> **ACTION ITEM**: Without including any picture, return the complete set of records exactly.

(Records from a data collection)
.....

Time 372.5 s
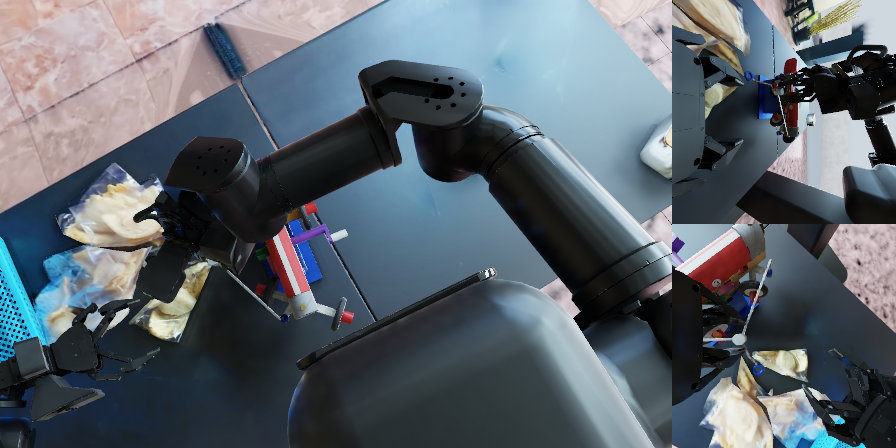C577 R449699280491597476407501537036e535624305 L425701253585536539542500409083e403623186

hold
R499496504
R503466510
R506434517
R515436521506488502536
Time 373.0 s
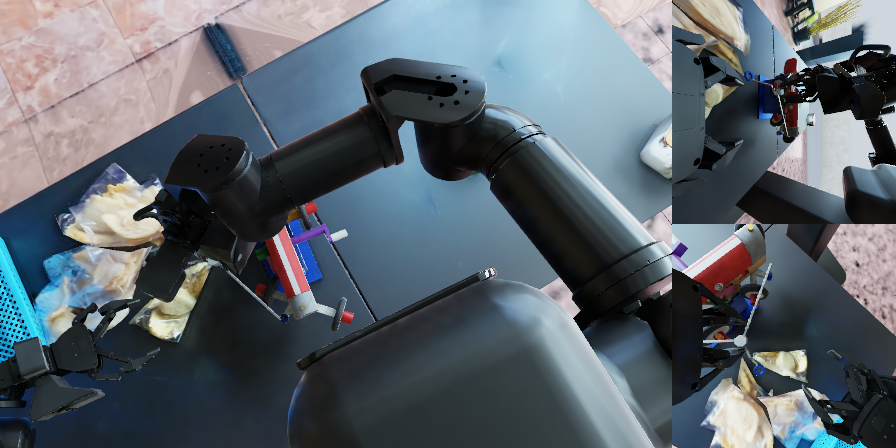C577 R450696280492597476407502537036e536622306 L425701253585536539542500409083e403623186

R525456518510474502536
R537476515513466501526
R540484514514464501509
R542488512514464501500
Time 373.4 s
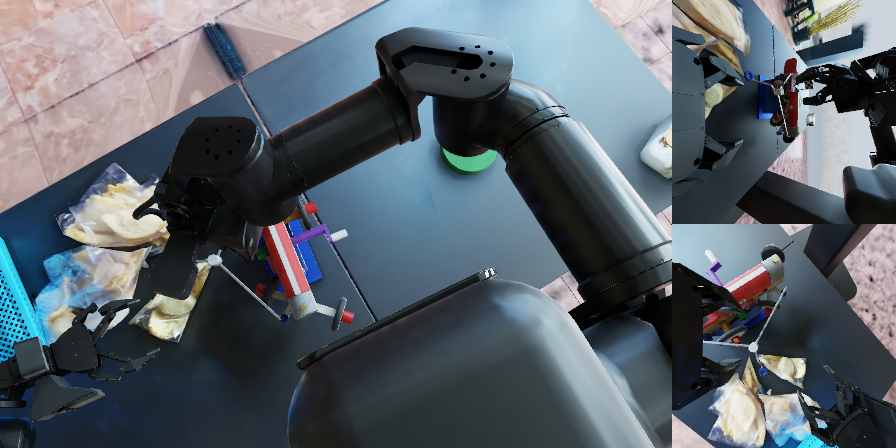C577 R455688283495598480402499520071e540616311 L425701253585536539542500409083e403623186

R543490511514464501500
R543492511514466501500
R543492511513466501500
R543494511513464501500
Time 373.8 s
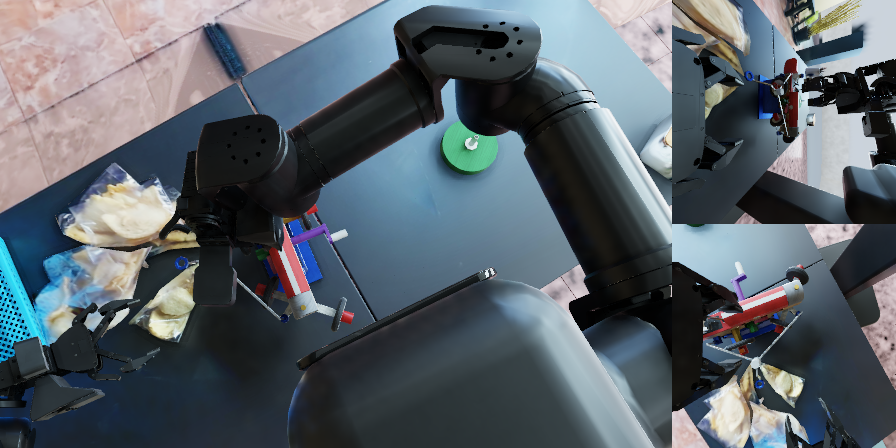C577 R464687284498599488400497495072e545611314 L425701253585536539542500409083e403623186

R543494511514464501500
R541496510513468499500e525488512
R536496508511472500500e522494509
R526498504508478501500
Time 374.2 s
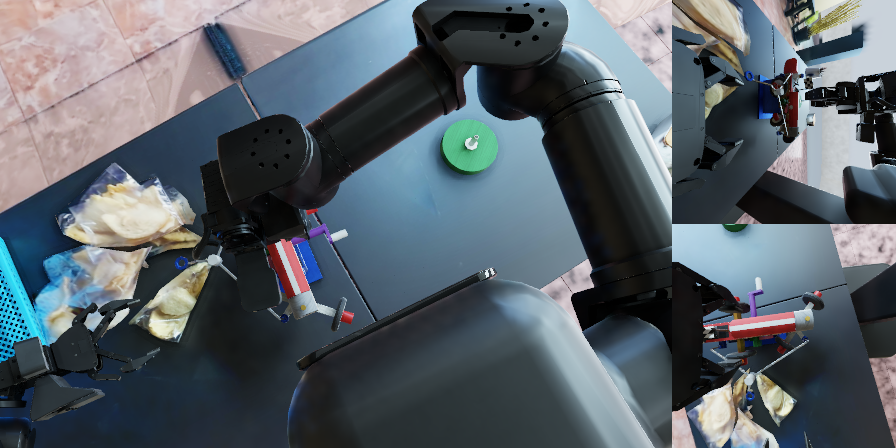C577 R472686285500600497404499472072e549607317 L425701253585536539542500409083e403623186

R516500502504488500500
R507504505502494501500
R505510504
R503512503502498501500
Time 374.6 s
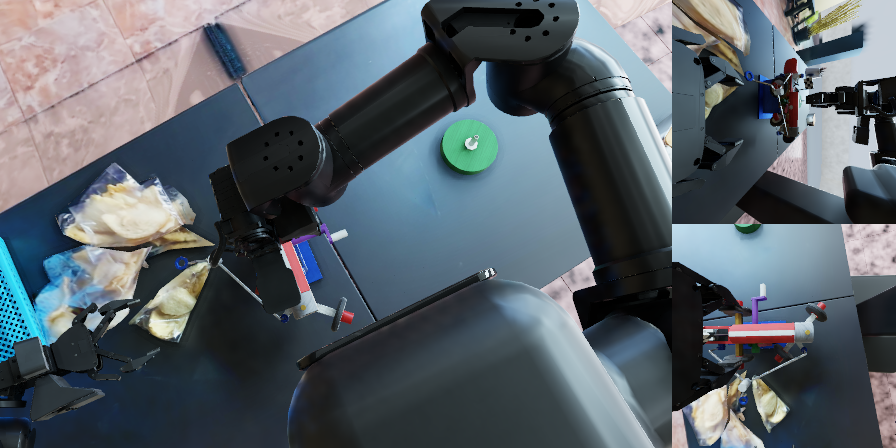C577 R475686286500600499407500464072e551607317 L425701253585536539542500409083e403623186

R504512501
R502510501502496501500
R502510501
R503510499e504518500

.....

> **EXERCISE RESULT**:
Time 372.5 s
C577 R449699280491597476407501537036e535624305 L425701253585536539542500409083e403623186

hold
R499496504
R503466510
R506434517
R515436521506488502536
Time 373.0 s
C577 R450696280492597476407502537036e536622306 L425701253585536539542500409083e403623186

R525456518510474502536
R537476515513466501526
R540484514514464501509
R542488512514464501500
Time 373.4 s
C577 R455688283495598480402499520071e540616311 L425701253585536539542500409083e403623186

R543490511514464501500
R543492511514466501500
R543492511513466501500
R543494511513464501500
Time 373.8 s
C577 R464687284498599488400497495072e545611314 L425701253585536539542500409083e403623186

R543494511514464501500
R541496510513468499500e525488512
R536496508511472500500e522494509
R526498504508478501500
Time 374.2 s
C577 R472686285500600497404499472072e549607317 L425701253585536539542500409083e403623186

R516500502504488500500
R507504505502494501500
R505510504
R503512503502498501500
Time 374.6 s
C577 R475686286500600499407500464072e551607317 L425701253585536539542500409083e403623186

R504512501
R502510501502496501500
R502510501
R503510499e504518500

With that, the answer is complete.